- Oymyakon Plateau Location within Far Eastern Federal District

Highest point
- Peak: Dzhakai-Tasa
- Elevation: 1,891 m (6,204 ft)

Dimensions
- Length: 50 km (31 mi)
- Width: 30 km (19 mi)

Geography
- Country: Russia
- Federal subject: Sakha Republic
- Range coordinates: 63°15′N 141°30′E﻿ / ﻿63.250°N 141.500°E
- Parent range: Yana—Oymyakon Highlands, East Siberian System

Geology
- Rock types: Sandstone, granite and intrusions

= Oymyakon Plateau =

Mountain range

The Oymyakon Plateau (Оймяконское плоскогорье, Өймөкөөн үрдэлэ) is a mountain plateau in the Sakha Republic, Far Eastern Federal District, Russia.

The plateau is in the area of the famous Oymyakon Depression, where record low temperatures are registered, although the region is about 3000 km to the south of the geographic North Pole.

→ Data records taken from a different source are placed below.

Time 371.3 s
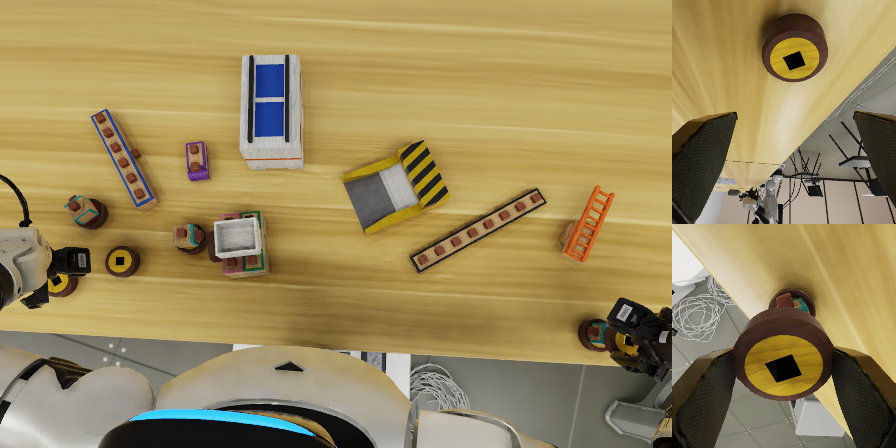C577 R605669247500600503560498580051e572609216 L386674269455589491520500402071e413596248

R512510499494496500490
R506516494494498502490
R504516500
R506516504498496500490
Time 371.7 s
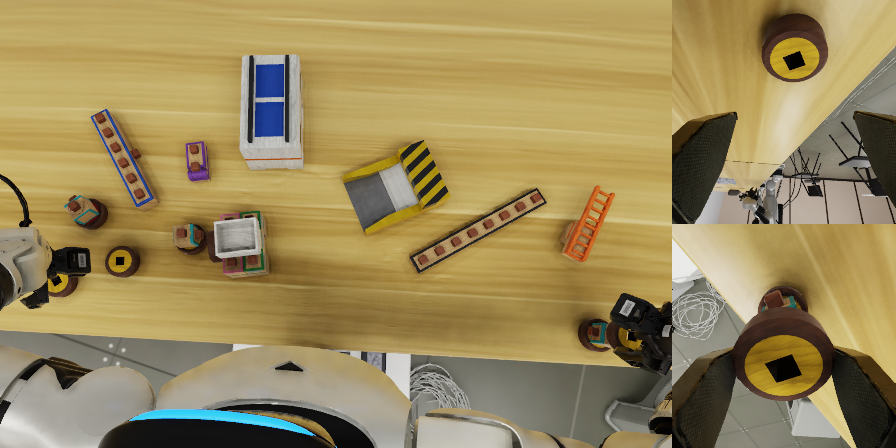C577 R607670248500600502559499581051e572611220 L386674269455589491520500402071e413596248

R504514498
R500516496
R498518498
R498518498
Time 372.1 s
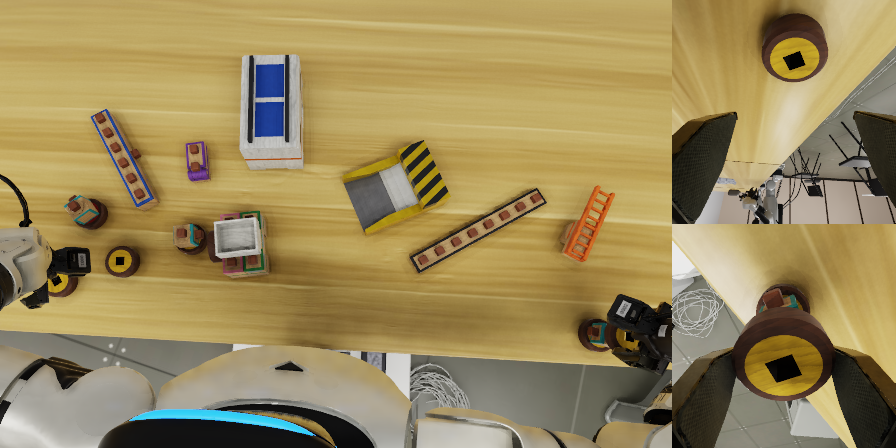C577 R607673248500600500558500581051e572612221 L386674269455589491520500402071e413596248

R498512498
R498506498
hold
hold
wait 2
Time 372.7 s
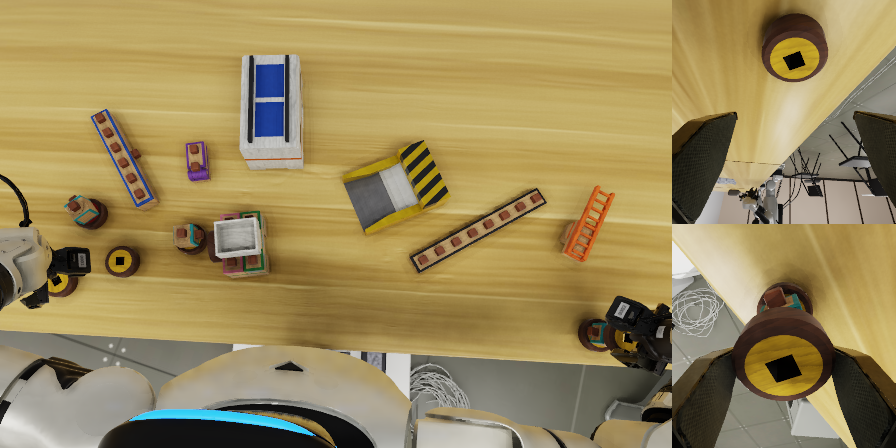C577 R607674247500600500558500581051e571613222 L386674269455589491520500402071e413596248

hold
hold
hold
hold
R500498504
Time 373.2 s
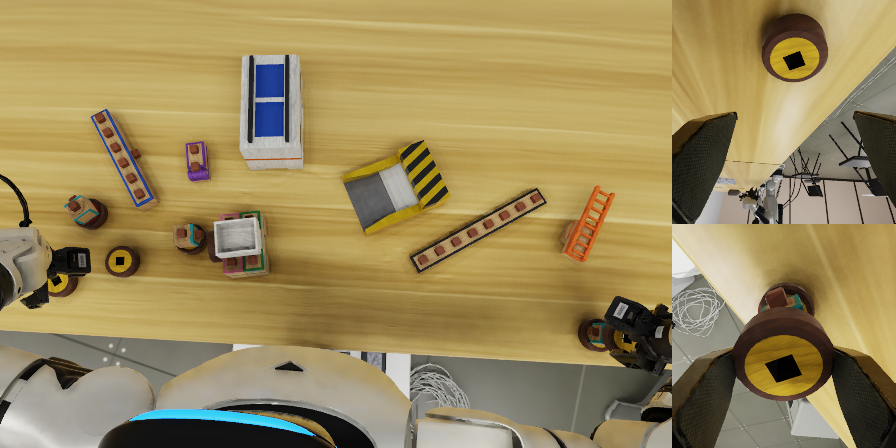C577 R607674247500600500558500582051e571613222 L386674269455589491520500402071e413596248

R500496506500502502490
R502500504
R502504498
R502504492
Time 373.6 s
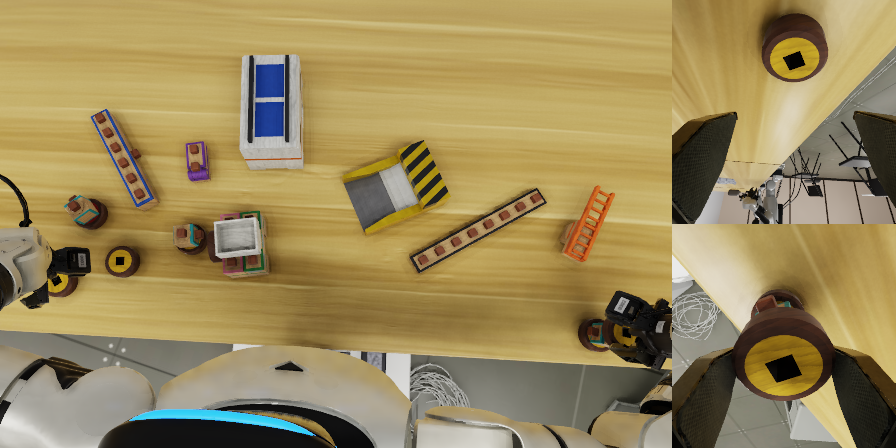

The Oymyakon Plateau is one of the areas of Yakutia where kigilyakhs are found.

==Geography==
The Oymyakon Plateau is located in the eastern Sakha Republic, in the upper course of the Indigirka River. Together with the Yana Plateau to the north, and the Elgi Plateau to the northwest, it is part of the Yana—Oymyakon Highlands. The plateau is limited by the Chersky Range to the east and by the Suntar-Khayata and the Tas-Kystabyt range of the Verkhoyansk Range to the west, connecting both mountain regions. The highest elevations are found in the mountain massifs rising above the plateau; the highest point is 1891 m high Dzhakai-Tasa.

==Climate and flora==
The elevation of the plateau surface has two clearly delimited zones and in the intermontane basins, frosty air is trapped in the winter creating inversions. This leads to an average nighttime temperature in January of about -50 °C in some areas.

There are taiga type forests of larch up to 1200 m and mountain tundra in the higher elevations.